Luci e ombre vengono   valutate a caldo dalla deputata veneta Paola Goisis. Bossiana di ferro, più volte aspramente critica con il segretario, Goisis riconosce a Maroni dei meriti. Ma non gli risparmia l’accusa di «incoerenza e di linea oscillante che ora rischiano di  mettere la Lega in difficoltà sul terroitorio».

Ma come proprio voi bossiani eravate accussati di filobesconismo e ora criticate Maroni perché si allea lui con il Cav? «Il punto è che  Maroni non poteva non fare questo accordo per una ragione politica e cioè la Lombardia. La questione era in questi termini: ora o mai più.  Però dopo aver mandato a casa a Bossi anche con l’accusa che con Berlusocni ci avrebbe portato alla rovina e dopo aver detto e scritto  che con il Cavaliere la Lega non ha ottenuto niente, ecco, ora mi chiedo come farà dirigerire alla base il fatto che invece si rialeeràa con lui? Io sono sempre stata dell’opinione che l’accordo si sarebbe fatto perché la Lombardia è una posta troppo alta, ma, ripeto, ora come farà passare  tra i militanti, gli elettori queste oscillazioni? Cosa dirà che si sono ricreduti sulla via di Damasco?». Azzarda Goisis: « Il rischio è che  la base digerisca di più  una sconfitta con una corsa solitaria...Ma ripeto: la Lombardia è la Lombardia ed  una grande  conquista il fatto che il Veneto non sia è stato sacrificato sull’altare della Lombardia».

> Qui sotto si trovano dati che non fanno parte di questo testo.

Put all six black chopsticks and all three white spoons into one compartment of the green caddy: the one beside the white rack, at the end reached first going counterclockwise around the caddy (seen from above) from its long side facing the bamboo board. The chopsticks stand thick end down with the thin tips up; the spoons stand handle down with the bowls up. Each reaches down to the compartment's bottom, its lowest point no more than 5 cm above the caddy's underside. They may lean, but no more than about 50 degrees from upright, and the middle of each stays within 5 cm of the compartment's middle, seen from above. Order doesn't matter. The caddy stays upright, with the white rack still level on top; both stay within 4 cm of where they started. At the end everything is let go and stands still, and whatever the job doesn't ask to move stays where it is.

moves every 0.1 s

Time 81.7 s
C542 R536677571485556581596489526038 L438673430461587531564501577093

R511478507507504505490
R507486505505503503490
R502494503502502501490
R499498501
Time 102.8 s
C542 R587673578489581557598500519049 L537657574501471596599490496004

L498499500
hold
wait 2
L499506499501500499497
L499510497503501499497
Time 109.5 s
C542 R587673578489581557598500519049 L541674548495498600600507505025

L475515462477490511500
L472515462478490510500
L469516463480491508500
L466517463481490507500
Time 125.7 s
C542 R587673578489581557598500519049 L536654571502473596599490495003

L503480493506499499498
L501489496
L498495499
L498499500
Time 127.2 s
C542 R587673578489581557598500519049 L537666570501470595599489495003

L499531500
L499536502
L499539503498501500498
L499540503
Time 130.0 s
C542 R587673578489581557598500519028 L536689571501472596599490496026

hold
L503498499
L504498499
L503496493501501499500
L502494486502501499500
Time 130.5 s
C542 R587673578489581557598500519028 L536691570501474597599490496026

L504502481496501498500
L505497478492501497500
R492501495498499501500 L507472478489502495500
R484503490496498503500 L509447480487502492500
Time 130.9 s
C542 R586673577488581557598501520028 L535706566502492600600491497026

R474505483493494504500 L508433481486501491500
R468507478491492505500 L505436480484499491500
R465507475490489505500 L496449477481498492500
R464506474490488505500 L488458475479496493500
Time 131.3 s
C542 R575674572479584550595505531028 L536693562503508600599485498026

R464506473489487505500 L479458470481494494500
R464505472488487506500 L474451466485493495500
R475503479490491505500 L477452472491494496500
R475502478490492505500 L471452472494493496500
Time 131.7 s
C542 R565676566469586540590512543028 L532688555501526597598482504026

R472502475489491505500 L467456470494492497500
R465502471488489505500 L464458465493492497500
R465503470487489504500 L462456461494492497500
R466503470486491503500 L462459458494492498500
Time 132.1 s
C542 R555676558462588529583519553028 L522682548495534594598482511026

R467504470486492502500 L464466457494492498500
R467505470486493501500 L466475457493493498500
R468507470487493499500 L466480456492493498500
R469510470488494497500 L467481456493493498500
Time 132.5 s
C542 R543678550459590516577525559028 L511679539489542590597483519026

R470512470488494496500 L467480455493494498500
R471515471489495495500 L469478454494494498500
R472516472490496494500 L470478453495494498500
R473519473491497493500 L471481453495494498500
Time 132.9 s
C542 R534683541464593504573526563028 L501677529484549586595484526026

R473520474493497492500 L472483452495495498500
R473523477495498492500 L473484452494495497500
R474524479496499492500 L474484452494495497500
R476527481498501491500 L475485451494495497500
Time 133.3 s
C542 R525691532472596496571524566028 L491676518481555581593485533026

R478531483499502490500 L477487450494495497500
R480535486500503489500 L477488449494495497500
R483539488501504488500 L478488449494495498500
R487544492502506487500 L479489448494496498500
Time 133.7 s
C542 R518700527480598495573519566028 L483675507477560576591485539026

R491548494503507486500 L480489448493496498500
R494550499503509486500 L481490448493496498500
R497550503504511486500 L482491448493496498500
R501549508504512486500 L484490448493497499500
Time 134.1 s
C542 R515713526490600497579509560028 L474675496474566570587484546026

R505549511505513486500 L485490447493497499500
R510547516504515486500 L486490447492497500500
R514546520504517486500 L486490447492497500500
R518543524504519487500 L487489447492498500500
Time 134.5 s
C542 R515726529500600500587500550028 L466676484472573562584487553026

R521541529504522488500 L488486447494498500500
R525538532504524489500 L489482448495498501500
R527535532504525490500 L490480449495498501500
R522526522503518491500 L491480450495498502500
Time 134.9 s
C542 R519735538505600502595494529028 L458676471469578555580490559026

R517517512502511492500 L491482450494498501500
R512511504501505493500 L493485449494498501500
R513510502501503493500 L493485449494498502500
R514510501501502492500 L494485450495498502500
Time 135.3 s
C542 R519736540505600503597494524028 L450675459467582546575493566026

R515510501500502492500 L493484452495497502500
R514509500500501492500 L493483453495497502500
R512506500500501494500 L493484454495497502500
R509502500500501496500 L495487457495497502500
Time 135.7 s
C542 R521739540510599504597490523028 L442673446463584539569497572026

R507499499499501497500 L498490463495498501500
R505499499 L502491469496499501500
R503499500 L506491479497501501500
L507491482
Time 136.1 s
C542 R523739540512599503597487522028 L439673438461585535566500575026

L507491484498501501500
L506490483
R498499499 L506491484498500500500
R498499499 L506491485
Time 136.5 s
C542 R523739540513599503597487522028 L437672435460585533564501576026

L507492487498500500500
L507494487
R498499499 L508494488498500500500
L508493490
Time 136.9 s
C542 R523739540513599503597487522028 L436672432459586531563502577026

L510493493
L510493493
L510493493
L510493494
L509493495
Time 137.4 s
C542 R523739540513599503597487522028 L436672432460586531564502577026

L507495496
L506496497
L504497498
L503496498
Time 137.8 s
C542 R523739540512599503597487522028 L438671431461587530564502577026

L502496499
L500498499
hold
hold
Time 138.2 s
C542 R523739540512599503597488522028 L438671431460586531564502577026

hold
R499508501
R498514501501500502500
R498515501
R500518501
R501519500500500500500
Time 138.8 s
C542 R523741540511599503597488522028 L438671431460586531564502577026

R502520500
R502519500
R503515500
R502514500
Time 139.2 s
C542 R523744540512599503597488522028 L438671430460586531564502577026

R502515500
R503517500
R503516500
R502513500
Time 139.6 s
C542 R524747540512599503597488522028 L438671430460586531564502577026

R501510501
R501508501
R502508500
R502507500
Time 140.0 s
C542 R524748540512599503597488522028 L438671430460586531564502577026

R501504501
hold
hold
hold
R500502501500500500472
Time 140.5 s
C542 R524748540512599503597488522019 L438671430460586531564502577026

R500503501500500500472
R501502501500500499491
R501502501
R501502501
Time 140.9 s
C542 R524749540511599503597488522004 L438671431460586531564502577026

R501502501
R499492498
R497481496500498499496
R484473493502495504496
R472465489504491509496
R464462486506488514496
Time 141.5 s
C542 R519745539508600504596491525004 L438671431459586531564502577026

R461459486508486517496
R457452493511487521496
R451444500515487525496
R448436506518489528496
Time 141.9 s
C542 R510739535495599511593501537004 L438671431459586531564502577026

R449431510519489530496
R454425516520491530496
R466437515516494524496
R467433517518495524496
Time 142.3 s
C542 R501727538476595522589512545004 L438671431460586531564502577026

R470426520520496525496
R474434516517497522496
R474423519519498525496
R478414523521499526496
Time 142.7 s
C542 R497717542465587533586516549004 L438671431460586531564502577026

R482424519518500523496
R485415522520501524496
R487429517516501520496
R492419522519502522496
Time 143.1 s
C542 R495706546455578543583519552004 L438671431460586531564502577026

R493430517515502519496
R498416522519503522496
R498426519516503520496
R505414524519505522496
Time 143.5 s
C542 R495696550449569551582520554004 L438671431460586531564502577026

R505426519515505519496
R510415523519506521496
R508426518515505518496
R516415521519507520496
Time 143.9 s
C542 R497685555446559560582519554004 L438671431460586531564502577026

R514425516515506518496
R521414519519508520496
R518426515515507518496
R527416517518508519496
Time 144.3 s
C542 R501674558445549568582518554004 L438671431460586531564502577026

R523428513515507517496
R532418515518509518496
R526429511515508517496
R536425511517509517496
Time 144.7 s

Se Goisis è critica ma prende atto della ragion politica dell’accordo, tra altri bossiani sta ora montando il malumore. A sparare ad alzo zero è  il deputato ligure Giacomo Chiappori, che ha già annunciato la decisione di non candidarsi più in parlamento. Mentre non è ancora data per sicura la ricandidatura dello stesso Umberto Bossi, girano sospetti che i bossiani vengano sì candidati ma non tra i garantiti ai primi posti. Chiappori prima ancora che vengano decise le liste ha già fatto sapere che lui se ne resterà a fare il sindaco di Diano marina. E attacca: «Hanno impiccato Umberto per l’asse con Berlusconi, e ora lo fanno loro? Dove è la coerenza? La Lega doveva misurarsi da sola come fece alle elezioni all’epoca del governo Dini (quello del cosiddetto ribaltone del ‘95), quando prendemmo ben 56 parlamentari. E invece hanno usato  l’attacco a Bossi solo per prendersi la Lega». L’accusa di «incoerenza»  è stata fatta anche dall’ex capogruppo  bossiano alla Camera Marco Reguzzoni su «Il Corriere della sera». Le urne diranno se Maroni e la sua Lega vinceranno ora la sfida più grande.